Crisis Stabilization unit *Caution: TRIGGER??*
I've rejoined the group because I really need some help. Last Friday night I tried to commit suicide by ODing on my wellbutrin and copious amounts of alcohol. I was put in the ER by my MIL for about 5 hours then put into the ICU for two days under a 1013 order (suicide watch, basically you are in custody of the state for 72 hours and can't do an AMA as I found out). They then sent me to a crisis stabilization unit (CSU) up until today when I was released.

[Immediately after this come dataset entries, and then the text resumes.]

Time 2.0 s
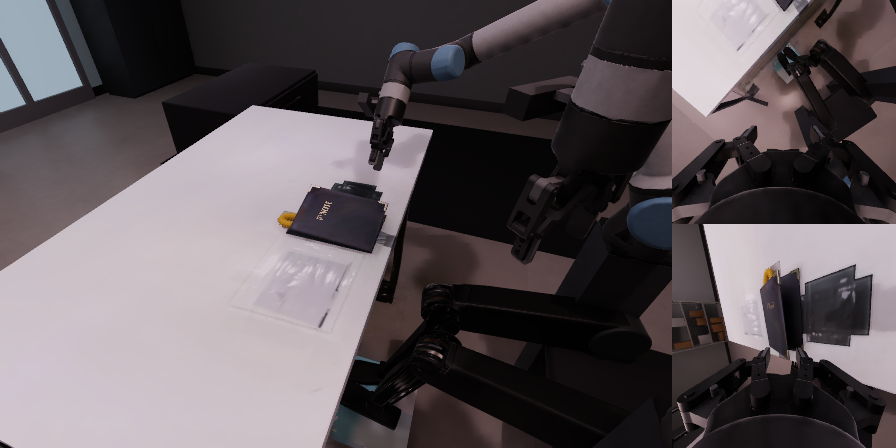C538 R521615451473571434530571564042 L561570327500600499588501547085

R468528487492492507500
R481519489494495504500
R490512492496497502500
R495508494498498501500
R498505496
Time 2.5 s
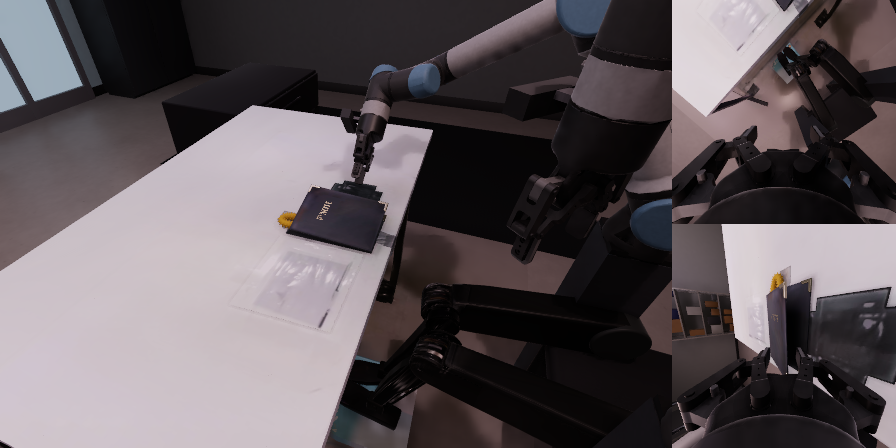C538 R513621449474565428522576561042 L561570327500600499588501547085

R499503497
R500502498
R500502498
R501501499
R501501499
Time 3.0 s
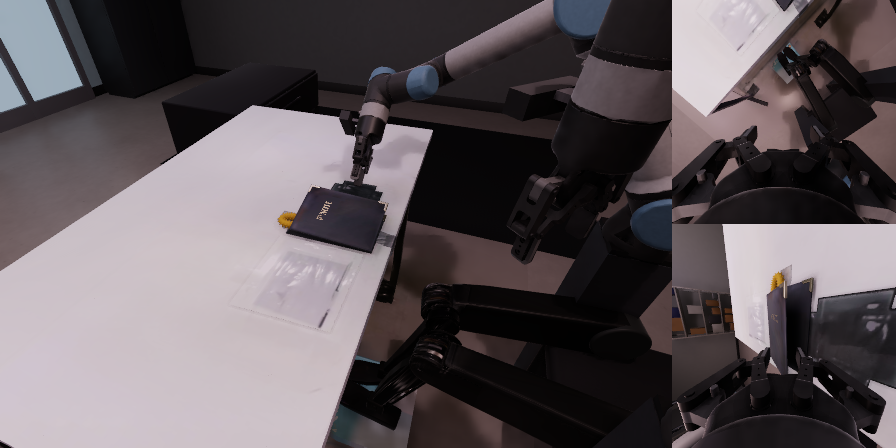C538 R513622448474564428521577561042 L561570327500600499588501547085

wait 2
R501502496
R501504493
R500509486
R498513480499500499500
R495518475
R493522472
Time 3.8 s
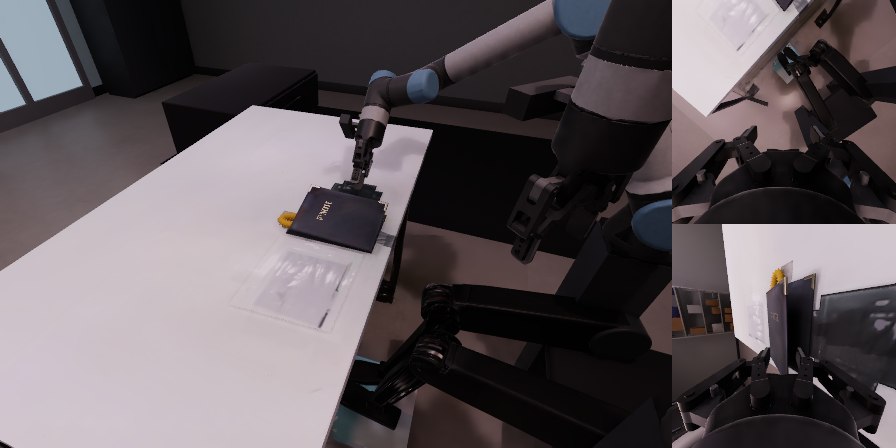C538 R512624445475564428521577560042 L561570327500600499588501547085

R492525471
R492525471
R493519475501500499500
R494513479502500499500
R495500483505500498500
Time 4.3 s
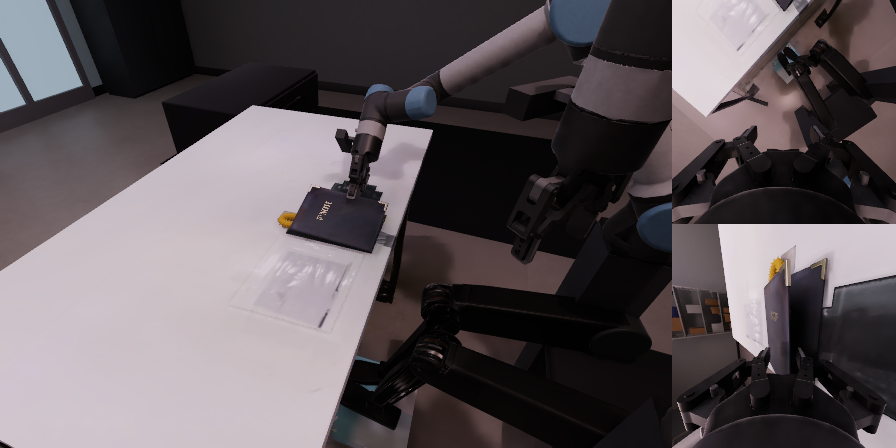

Well since I've gotten out my triggers are still here, the stress is still here, all my problems are still here. I feel quite a bit better but my problems are still here. I'm still feeling kind of down (not near as bad as when I was admitted to the ER). I just feel so fragile.
I was wondering how you ladies cope with the everyday stressors and triggers? I just feel so overwhelmed and like I need someone to fix everything for me because I feel like I can't. I don't know why I posted this it just helps to have people that understand talk to me. My DH doesn't really get it cause he's does not have mental illness or anything. I just feel like I need support.
Anyone with any advice, kind words, comments, anything helpful is welcome to respond. I just don't want to feel alone in this!
Also my diagnosis is Bi-polar and BPD. TYIA ladies!